After a brief sojourn in England during the first months of 1855, the couple set out for Petrópolis, Brazil in April where they were welcomed into the Catholic country by their neighbor Brazilian emperor Pedro II. The emperor's liberal views were one of the reasons that they chose Brazil for their mission. The country also provided a welcoming religious climate that allowed Kalley's Portuguese-speaking followers from Madeira to join them. The founding of the first Protestant church in Brazil began in the Kalley's home where the hired help joined the Kalleys in evening worship. In August, Sarah organized a Sunday school class, followed less than a month later by Dr. Kalley organizing an adult Bible study. By 1856 they established a Portuguese evangelical church, which was formally organized on July 11, 1858 as Igreja Evangélica Fluminense. This would in time become the basis for the Union of Congregational Churches in Brazil.
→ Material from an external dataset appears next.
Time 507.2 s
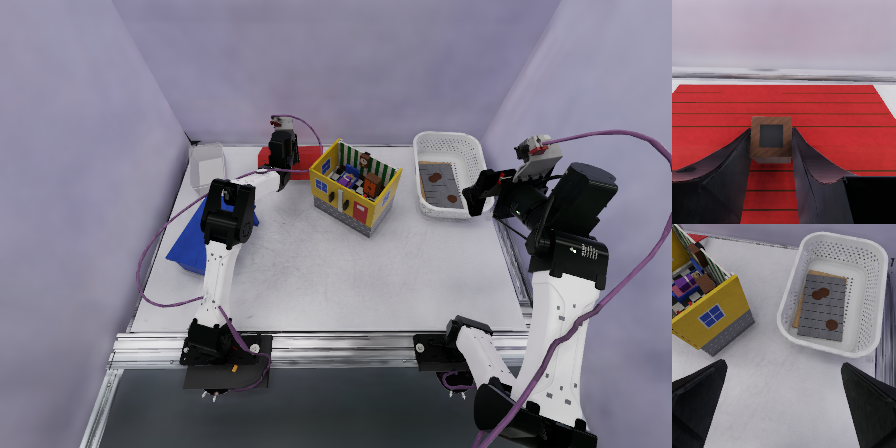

Sarah advocated the power of faith through song, and the couple created a hymnal in the Portuguese language. The book contained original revivalist hymns as well as translations of hymns and psalms. Salmos e Hinos, co-authored by the Kalleys in 1861, was the first Protestant hymnal published in Brazil and became an inter-denominational hymnal, which is still in use today. The 1959 edition of the hymnal credits Sarah with authorship of 72 of the songs. The songs had been checked by a native Portuguese speaker after they were written, but some words like "white as snow" can still reflect the author's background. Sarah authored The Life of John Bunyan, and was the co-Portuguese language translator of his novel The Holy War.

Sarah also started a women's group at their church. After her husband's 1876 retirement, the couple returned to Edinburgh, where Robert died in 1888. Sarah continued to fund-raise for Brazil. She and John Fanstone started the Help for Brazil Missionary Society. The charity paid for a missionary to join Fanstone when he returned to Brazil in 1893. The continued to send out missionaries and in 1900 they had nine missionaries in Brazil. She died in Edinburgh in 1907. The missionary society she had founded struggled on until 1913 when its fund-raising started to fail and it merged with a similar charity.